Among documents city council members reviewed this week was a list of 15 metro cities with populations above 7,000, according to 2018 U.S. Census figures.
Yukon is one of only four cities on that list without a curbside recycling program. The others are Piedmont, Ardmore and Moore.
Four cities smaller than Yukon have curbside recycling programs – Tuttle, Choctaw, El Reno and Mustang.
Yukon handles about 8,500 households’ waste and has its own trucks and staff to handle their waste and disposal.
Yukon shares space with several other cities at the Oklahoma Environmental Management Authority (OEMA) landfill on Highway 81 near Union City.
Mayor McEachern agreed strongly with recycling advocates about the benefits of reducing waste at the landfill.
Yukon now offers residents a drop-off recycling program at 5th and Ash where people can leave glass, tin, aluminum, paper, cardboard, and plastics for recycling.
Mayor McEachern said having this site open daily has been a “big step forward” and there are “a lot of people participating”.
The more people recycle, the mayor noted, the less waste ends up at the landfill.
“I’m a fan, on a personal level,” McEachern said. “It benefits all of us to recycle.
“Curbside recycling is something that I think we need to get into. I’m for it because a majority of the communities around us are already doing curbside.”
In her presentation this week to the city council, Davis referred to a 2016 study showing U.S. residents with a curbside cart recycle an average of 357 pounds of recyclables per year.
“If you took that average to Yukon, that equals more than 3 million pounds or 1.5 million tons of trash that would not be placed in our landfill,” she told council members.
Davis listed the main benefits of curbside recycling in Yukon:
• Businesses and the school district would alleviate a large amount of waste. (Bounds, a longtime Yukon teacher, leads an active volunteer recycling program at Parkland Elementary)
• Recycling would extend the overall capacity of current landfill space for years.
• Yukon would receive compensation for recycling aluminum, tin, newspaper, and cardboard.
Davis told council members she believes Yukon could eliminate the current drop-off recycle facility at 5th and Ash. She predicts the convenience of a curbside service would encourage many more residents to recycle.
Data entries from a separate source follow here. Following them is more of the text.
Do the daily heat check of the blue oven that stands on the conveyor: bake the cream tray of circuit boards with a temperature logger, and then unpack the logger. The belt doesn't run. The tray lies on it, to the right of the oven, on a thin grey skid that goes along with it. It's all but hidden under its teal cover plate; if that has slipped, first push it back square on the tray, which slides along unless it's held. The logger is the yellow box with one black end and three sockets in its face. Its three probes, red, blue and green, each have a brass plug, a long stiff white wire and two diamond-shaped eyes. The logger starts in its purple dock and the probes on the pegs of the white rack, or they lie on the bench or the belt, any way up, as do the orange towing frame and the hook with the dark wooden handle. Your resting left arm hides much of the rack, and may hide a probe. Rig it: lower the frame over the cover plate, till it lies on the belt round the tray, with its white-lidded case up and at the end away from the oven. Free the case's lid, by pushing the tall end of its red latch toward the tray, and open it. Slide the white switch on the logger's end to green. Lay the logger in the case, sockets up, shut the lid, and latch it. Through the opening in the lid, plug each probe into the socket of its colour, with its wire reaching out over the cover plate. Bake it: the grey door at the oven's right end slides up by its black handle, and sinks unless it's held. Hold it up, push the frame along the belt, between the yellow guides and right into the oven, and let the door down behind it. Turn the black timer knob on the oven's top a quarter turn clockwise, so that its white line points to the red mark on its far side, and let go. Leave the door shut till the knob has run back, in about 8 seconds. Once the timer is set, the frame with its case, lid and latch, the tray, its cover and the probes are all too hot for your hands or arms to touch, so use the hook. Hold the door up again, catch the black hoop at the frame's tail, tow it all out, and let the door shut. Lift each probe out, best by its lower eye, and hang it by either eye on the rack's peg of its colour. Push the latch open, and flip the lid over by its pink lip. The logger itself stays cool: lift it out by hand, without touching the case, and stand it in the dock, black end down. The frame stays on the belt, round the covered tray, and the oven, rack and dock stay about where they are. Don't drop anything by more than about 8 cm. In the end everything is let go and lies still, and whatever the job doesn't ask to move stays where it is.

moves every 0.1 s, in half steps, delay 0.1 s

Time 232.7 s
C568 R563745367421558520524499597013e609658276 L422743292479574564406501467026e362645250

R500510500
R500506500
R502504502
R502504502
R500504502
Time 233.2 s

Davis also believes a Yukon curbside recycling program could be partially funded through grants. She cited one grant program from The Recycling Partnership of Falls Church, Va. that provides curbside bins to cities starting a program to offset some of the costs.
To gauge interest, Davis, Birkhead and Bounds propose including in all city utility bills a one-page paper survey to complete; along with an online option.
“There may not be funding in the budget to launch a curbside recycling program in the next year, but our goal is to start the conversation and possibly get on the agenda to discuss the options,” Davis said.
“We know that building this program takes time. So maybe once the program is complete, the funding will be available.”
Until there is enough interest, Davis acknowledged that funding the equipment and personnel specifically for curbside recycling may not be feasible.
“Maybe we don’t buy trucks and hire staff until we know what our interest is like,” she said.
“Maybe we just have an opt-in service and contract it out. All these other cities are contracting it out.
“I do not think that adding a mandatory cost to people’s (utility) bill and giving them a bin is the answer either. That would be a mistake. And that would be unfair to ask a lot of elderly and low-income residents to add an extra cost at this point. Maybe phase one is ‘opt-in’.”
Yukon’s mayor looks forward to seeing results of the citizen survey and a feasibility study to determine options on ways to pay for a curbside recycling service.
“If everyone feels strongly about it, then we’d certainly be interested in looking at this as a budgeted item,” McEachern said. “Ultimately, we’d have to pay for it somehow.”